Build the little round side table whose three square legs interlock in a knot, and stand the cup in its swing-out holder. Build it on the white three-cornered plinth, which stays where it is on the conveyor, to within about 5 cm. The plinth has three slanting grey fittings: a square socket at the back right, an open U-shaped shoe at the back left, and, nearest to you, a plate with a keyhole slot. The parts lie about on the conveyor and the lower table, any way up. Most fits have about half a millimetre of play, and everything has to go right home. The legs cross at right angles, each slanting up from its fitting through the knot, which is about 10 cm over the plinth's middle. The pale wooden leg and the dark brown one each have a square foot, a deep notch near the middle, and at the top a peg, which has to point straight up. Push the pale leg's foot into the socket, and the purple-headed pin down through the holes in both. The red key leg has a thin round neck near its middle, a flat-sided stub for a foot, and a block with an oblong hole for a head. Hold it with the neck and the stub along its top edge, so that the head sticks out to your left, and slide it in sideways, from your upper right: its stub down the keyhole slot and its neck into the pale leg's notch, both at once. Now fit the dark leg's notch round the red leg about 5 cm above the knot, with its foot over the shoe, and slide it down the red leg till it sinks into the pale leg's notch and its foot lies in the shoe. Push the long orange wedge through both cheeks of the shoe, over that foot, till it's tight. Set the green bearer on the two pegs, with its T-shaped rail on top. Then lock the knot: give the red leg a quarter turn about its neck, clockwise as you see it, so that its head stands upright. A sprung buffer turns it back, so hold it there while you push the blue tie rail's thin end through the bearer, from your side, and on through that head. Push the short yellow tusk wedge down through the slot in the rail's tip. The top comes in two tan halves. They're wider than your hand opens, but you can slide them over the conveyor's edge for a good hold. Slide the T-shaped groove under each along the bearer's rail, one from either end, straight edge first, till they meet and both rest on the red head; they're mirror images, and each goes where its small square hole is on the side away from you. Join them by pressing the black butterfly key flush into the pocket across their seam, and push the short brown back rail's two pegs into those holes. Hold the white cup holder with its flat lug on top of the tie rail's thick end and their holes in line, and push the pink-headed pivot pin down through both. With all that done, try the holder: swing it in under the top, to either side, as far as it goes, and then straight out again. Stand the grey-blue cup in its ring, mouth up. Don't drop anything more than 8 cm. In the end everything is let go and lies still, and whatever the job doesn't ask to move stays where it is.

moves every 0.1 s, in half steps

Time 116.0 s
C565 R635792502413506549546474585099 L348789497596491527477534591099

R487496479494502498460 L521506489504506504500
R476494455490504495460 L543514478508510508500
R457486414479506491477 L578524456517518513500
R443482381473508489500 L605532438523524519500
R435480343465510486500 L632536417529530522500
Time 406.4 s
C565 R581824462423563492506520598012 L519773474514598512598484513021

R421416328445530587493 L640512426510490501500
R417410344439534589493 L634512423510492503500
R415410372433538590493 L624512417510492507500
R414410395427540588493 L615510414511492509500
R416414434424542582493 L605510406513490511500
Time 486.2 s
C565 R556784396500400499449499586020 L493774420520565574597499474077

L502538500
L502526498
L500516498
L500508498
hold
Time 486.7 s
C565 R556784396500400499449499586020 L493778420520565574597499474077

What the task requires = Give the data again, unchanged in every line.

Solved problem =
Build the little round side table whose three square legs interlock in a knot, and stand the cup in its swing-out holder. Build it on the white three-cornered plinth, which stays where it is on the conveyor, to within about 5 cm. The plinth has three slanting grey fittings: a square socket at the back right, an open U-shaped shoe at the back left, and, nearest to you, a plate with a keyhole slot. The parts lie about on the conveyor and the lower table, any way up. Most fits have about half a millimetre of play, and everything has to go right home. The legs cross at right angles, each slanting up from its fitting through the knot, which is about 10 cm over the plinth's middle. The pale wooden leg and the dark brown one each have a square foot, a deep notch near the middle, and at the top a peg, which has to point straight up. Push the pale leg's foot into the socket, and the purple-headed pin down through the holes in both. The red key leg has a thin round neck near its middle, a flat-sided stub for a foot, and a block with an oblong hole for a head. Hold it with the neck and the stub along its top edge, so that the head sticks out to your left, and slide it in sideways, from your upper right: its stub down the keyhole slot and its neck into the pale leg's notch, both at once. Now fit the dark leg's notch round the red leg about 5 cm above the knot, with its foot over the shoe, and slide it down the red leg till it sinks into the pale leg's notch and its foot lies in the shoe. Push the long orange wedge through both cheeks of the shoe, over that foot, till it's tight. Set the green bearer on the two pegs, with its T-shaped rail on top. Then lock the knot: give the red leg a quarter turn about its neck, clockwise as you see it, so that its head stands upright. A sprung buffer turns it back, so hold it there while you push the blue tie rail's thin end through the bearer, from your side, and on through that head. Push the short yellow tusk wedge down through the slot in the rail's tip. The top comes in two tan halves. They're wider than your hand opens, but you can slide them over the conveyor's edge for a good hold. Slide the T-shaped groove under each along the bearer's rail, one from either end, straight edge first, till they meet and both rest on the red head; they're mirror images, and each goes where its small square hole is on the side away from you. Join them by pressing the black butterfly key flush into the pocket across their seam, and push the short brown back rail's two pegs into those holes. Hold the white cup holder with its flat lug on top of the tie rail's thick end and their holes in line, and push the pink-headed pivot pin down through both. With all that done, try the holder: swing it in under the top, to either side, as far as it goes, and then straight out again. Stand the grey-blue cup in its ring, mouth up. Don't drop anything more than 8 cm. In the end everything is let go and lies still, and whatever the job doesn't ask to move stays where it is.

moves every 0.1 s, in half steps

Time 116.0 s
C565 R635792502413506549546474585099 L348789497596491527477534591099

R487496479494502498460 L521506489504506504500
R476494455490504495460 L543514478508510508500
R457486414479506491477 L578524456517518513500
R443482381473508489500 L605532438523524519500
R435480343465510486500 L632536417529530522500
Time 406.4 s
C565 R581824462423563492506520598012 L519773474514598512598484513021

R421416328445530587493 L640512426510490501500
R417410344439534589493 L634512423510492503500
R415410372433538590493 L624512417510492507500
R414410395427540588493 L615510414511492509500
R416414434424542582493 L605510406513490511500
Time 486.2 s
C565 R556784396500400499449499586020 L493774420520565574597499474077

L502538500
L502526498
L500516498
L500508498
hold
Time 486.7 s
C565 R556784396500400499449499586020 L493778420520565574597499474077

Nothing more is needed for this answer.